I am interested in making my LLVM front-end multi-threaded in a way
similar to the GCC compiler server proposal and was wondering about the
extent that the LLVM passes support it.

Do you have a link for this? I'm not familiar with any parallelism proposed by that project. My understanding was that it was mostly about sharing across invocations of the compiler.

Expression-at-a-time parallel construction:
If function definitions are built purely depth-first, such that the
parent pointers are not provided as they are created, what will break?
I noted that the function and module verifiers aren't complaining, at
least not yet. Is there a generic "fixup upward-pointing parent
pointers" pass that can be run afterwords? If not, do I need to
implement and perform that pass? I suspect that emitting code for
individual expressions in parallel will probably end up being too
fine-grained, which leads me to...

Are you talking about building your AST or about building LLVM IR. The rules for constructing your AST are pretty much defined by you. The rules for constructing LLVM IR are a bit more tricky. The most significant issue right now is that certain objects in LLVM IR are uniqued (like constants) and these have use/def chains. Since use/def chain updating is not atomic or locked, this means that you can't create llvm ir on multiple threads. This is something that I'm very much interested in solving someday, but no one is working on it at this time (that I'm aware of).

Function-at-a-time parallel construction:
Which (if any) LLVM objects support the object-level thread safety
guarantee? If I construct two separate function pass managers in
separate threads and use them to optimize and emit object code for
separate llvm::Function definitions in the program, will this work?
Same question for llvm::Modules.

Unfortunately, for the above reason... basically none. The LLVM code generators are actually very close to being able to run in parallel. The major issue is that they run a few llvm IR level passes first (LSR and codegen prepare) that hack on LLVM IR before the code generators run. Because of this, they inherit the limitations of LLVM IR passes. Very long term, I'd really like to make the code generator not affect the LLVM IR being put into them, but this is not likely to happen anytime in the near future.

If you're interested in this, tackling the use/def atomicity issues would be a great place to start.

-Chris

> I am interested in making my LLVM front-end multi-threaded in a way
> similar to the GCC compiler server proposal and was wondering about
> the
> extent that the LLVM passes support it.

Do you have a link for this?

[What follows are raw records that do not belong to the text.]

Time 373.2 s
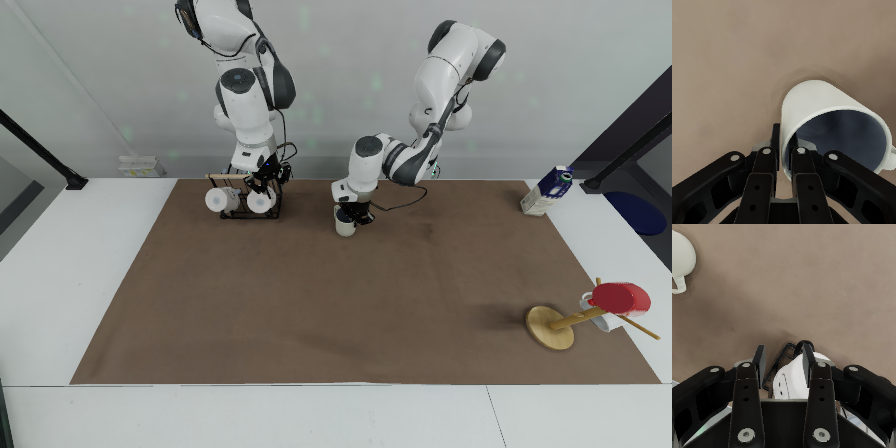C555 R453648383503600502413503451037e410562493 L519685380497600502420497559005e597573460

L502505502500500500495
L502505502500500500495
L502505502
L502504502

I'm not familiar with any parallelism
proposed by that project. My understanding was that it was mostly
about sharing across invocations of the compiler.

> Expression-at-a-time parallel construction:
> If function definitions are built purely depth-first, such that the
> parent pointers are not provided as they are created, what will break?
> I noted that the function and module verifiers aren't complaining, at
> least not yet. Is there a generic "fixup upward-pointing parent
> pointers" pass that can be run afterwords? If not, do I need to
> implement and perform that pass? I suspect that emitting code for
> individual expressions in parallel will probably end up being too
> fine-grained, which leads me to...

Are you talking about building your AST or about building LLVM IR.
The rules for constructing your AST are pretty much defined by you.
The rules for constructing LLVM IR are a bit more tricky. The most
significant issue right now is that certain objects in LLVM IR are
uniqued (like constants) and these have use/def chains. Since use/def
chain updating is not atomic or locked, this means that you can't
create llvm ir on multiple threads. This is something that I'm very
much interested in solving someday, but no one is working on it at
this time (that I'm aware of).

What about "inventing" pseudo-constants (which point to the right
thing) and build the piece of IR with them. When done, grab mutex and
RAUW it in. Alternatively, submit to a privileged thread that performs
the RAUW.
The trick is to prepare the def/use chain(s) to a degree that the
mutex is only held a minimal time. If only IR-builder threads are
running concurrently there is no danger that a real constant vanishes,
leaving behind a stale reference from a pseudo-constant.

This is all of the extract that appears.